Daniel Hugo has written 14 poetry albums, the latest "Hanekraai" in 2012, and has also compiled numerous collections of poetry and short stories. He has translated several books by the following writers from Dutch to Afrikaans including Tom Lanoye, Herman de Coninck, Harry Mulisch, Herman van Veen, Karel Glastra van Loon and David van Reybrouck.

He is married to journalist Marlene Malan and lives in Prince Albert, South Africa.

==Compilations==
- 2004 - Land van sonlig en van sterre – gedigte oor Namibië. Protea Boekhuis (Pretoria).
- 2004 - Liefde, natuurlik – liefdesverhale (saam met Carina Diedericks-Hugo). LAPA Uitgewers (Pretoria)
- 2003 - Ina Rousseau: Die stil middelpunt. Human & Rousseau (Kaapstad).
- 2002 - Tydskrif II. 'n Herontmoeting met vroeë Afrikaanse kortverhaalskrywers. LAPA Uitgewers (Pretoria).
- 2001 - Tydskrif. 'n Herontmoeting met vroeë Afrikaanse kortverhaalskrywers. LAPA Uitgewers (Pretoria).
- 2000 - Nuwe Verset (saam met Phil du Plessis & Leon Rousseau). Protea Boekhuis (Pretoria).
- 1999 - Lyflied. 'n Keur uit die liedtekste van Hennie Aucamp. Tafelberg Uitgewers (Kaapstad).
- 1996 - P.J. Philander: 'n keur uit sy gedigte. Tafelberg Uitgewers (Kaapstad).
- 1994 - Olga Kirsch: Nou spreek ek weer bekendes aan. 'n Keur 1944–1983. Human en Rousseau (Kaapstad).
- 1993 - Storie-konsertina, humorverhale van A.A.J. van Niekerk. Tafelberg Uitgewers (Kaapstad).
- 1989 - Miskien sal ek die wingerd prys; ryme en gedigte oor wyn en sterk drank (saam met Etienne van Heerden) Tafelberg Uitgewers (Kaapstad).
- 1988 - Speelse verse. Tafelberg Uitgewers (Kaapstad).
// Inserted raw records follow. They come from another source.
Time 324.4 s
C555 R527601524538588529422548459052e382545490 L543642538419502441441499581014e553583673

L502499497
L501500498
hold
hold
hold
==Translations from Dutch==
- 2015 - Leonard Nolens: 'n Digter in Antwerpen. Protea Boekehuis (Pretoria)
- 2008 - Tom Lanoye: 'n Slagterseun met 'n brilletjie. Protea Boekhuis (Pretoria).
- 2005 - Gerrit Komrij: Die elektries gelaaide hand. Protea Boekhuis (Pretoria).
- 2003 - David van Reybrouck: Die plaag. Protea Boekhuis (Pretoria).
- 2002 - Karel Glastra van Loon: Passievrug. Queillerie (Kaapstad)
- 2000 - Herman van Veen: Verhale. Queillerie (Kaapstad)
- 1999 - Harry Mulisch: Die aanslag. Queillerie (Kaapstad)
- 1997 - Herman van Veen: 'n Teer gevoel (op CD) (liedtekste)
- 1997 - Vandeputte, O. Nederlands. Die Taal van twintig miljoen Nederlanders en Vlaminge. Stichting Ons Erfdeel, Rekkem.
- 1996 - Tom Lanoye: Kartondose. Queillerie (Kaapstad)
- 1996 - Herman de Coninck: Liefde, miskien. Queillerie (Kaapstad)
- 1996 - Herman van Veen: Op pad huis toe. Harlekijn Holland (Leersum)

==Translations from English==
- 2005 – Cicely Mary Barker: Die blommefeetjies. Human & Rousseau (Kaapstad)

==Awards==
- 2008 - ATKV-radioprys vir onderhoud op die program Leeskring (RSG).
- 2004 – Via Afrika Book Journalist of the Year.
- 2003 – ATKV-radioprys vir beste onderhoud.
- 2002 – ATKV-radioprys vir beste onderhoud.
- 2001 – ATKV-radioprys vir beste omroeper.
- 2001 – ATKV-radioprys vir 'n hoorbeeld oor die skrywer, Jan Rabie.
- 1999 – ATKV-radioprys vir Die Verste Reis, 'n hoorbeeld oor die skryfster Elsa Joubert.
- 1998 – Akademieprys vir hoorbeelde vir die dokumentêre program oor die digter Uys Krige.
- 1996 – ATKV-radioprys vir 'n dokumentêre program oor die digter P.J. Philander.
- 1995 – Radio Artes-toekenning vir die poësieprogram Versalbum: die verskeidenheid van Afrikaans.
- 1995 – ATKV-radioprys vir die poësieprogram Versalbum: die verskeidenheid van Afrikaans.
- 1993 – ATKV-radioprys vir So is die lewe vir een pond sewe – 'n hoorbeeld oor R.K. Belcher.
- 1993 – Radio Artes-toekenning vir So is die lewe vir een pond sewe – 'n hoorbeeld oor R.K. Belcher.
- 1992 – ATKV-radioprys vir die dokumentêre programme Audrey Blignault en Sestig is Dertig.